In re the Probate of the Will of Field

194 Misc. 47 | N.Y. Sur. Ct. | 1948

Collins, S.

The petitioner herein has offered for probate two wills, one dated March 21, 1946, and the other dated July —, 1946. It is undisputed that the latter will was not executed in accordance with our statutes and on the basis of the testimony must be denied probate.

The proponent urges the application to the situation here of the so-called doctrine of dependent relative revocation. He argues that if deceased revoked her March will by destroying it, it was done so under the mistaken belief' that the July will was valid; that had she known that the July will could not be probated she would not have destroyed the March will; that her intent to revoke it was only conditional and based upon a mistake and that therefore it was not legally revoked.
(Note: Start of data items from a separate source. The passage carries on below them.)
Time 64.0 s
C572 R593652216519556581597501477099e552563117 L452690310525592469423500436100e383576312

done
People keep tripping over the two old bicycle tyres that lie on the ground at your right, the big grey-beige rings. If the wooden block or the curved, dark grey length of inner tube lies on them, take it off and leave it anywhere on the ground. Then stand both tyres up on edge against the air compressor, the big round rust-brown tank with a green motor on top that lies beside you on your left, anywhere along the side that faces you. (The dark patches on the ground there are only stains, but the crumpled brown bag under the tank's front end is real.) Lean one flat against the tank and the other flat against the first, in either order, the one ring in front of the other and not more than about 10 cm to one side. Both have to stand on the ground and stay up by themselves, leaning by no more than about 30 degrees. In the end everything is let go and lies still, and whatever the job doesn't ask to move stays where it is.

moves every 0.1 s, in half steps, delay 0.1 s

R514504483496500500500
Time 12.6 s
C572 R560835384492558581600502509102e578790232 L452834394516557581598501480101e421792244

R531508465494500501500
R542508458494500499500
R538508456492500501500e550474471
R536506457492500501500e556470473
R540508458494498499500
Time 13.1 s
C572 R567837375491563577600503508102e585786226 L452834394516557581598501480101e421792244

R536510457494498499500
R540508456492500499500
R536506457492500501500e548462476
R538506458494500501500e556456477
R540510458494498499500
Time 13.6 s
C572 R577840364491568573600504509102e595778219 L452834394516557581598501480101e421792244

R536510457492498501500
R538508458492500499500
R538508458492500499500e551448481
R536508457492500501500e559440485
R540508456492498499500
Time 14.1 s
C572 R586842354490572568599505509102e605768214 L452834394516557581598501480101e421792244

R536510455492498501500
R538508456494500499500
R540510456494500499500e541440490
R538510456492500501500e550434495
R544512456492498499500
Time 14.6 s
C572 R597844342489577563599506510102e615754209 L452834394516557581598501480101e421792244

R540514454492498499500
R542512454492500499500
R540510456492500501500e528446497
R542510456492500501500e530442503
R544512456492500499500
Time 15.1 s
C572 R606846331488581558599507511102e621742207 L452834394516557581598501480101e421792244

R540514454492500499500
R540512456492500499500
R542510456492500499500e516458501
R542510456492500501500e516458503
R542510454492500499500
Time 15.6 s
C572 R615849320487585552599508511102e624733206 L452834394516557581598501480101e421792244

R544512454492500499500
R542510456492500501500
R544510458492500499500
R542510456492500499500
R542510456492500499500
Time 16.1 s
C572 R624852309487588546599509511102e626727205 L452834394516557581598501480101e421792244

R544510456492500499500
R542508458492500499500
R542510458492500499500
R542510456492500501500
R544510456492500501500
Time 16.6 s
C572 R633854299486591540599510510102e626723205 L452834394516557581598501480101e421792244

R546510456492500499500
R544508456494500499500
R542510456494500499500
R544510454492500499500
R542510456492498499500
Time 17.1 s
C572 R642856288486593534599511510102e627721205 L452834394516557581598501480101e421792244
There is no testimony as to whether deceased destroyed the March will before or after the making of the July will. In any event the doctrine of dependent relative revocation has never been recognized here (Matter of McCaffrey, 174 Misc. 162, and cases cited therein). As stated by the late Surrogate Foley in that case (p. 173): The history of our statutes, the decisions and our public policy exclude the existence of the doctrine of dependent relative revocation as a rule of law in this state.” The unexecuted carbon copy of the March will is, therefore, also denied probate.

In the alternative, proponent seeks probate of the March, 1946, will, offering an unexecuted carbon copy which remained in the possession of the attorney for the deceased. The original will was delivered to the deceased by her attorney and was not found after her death. The presumption, therefore, follows that it was destroyed by her in her lifetime with the intention of revoking it.

Submit decree on notice denying probate to both propounded instruments accordingly.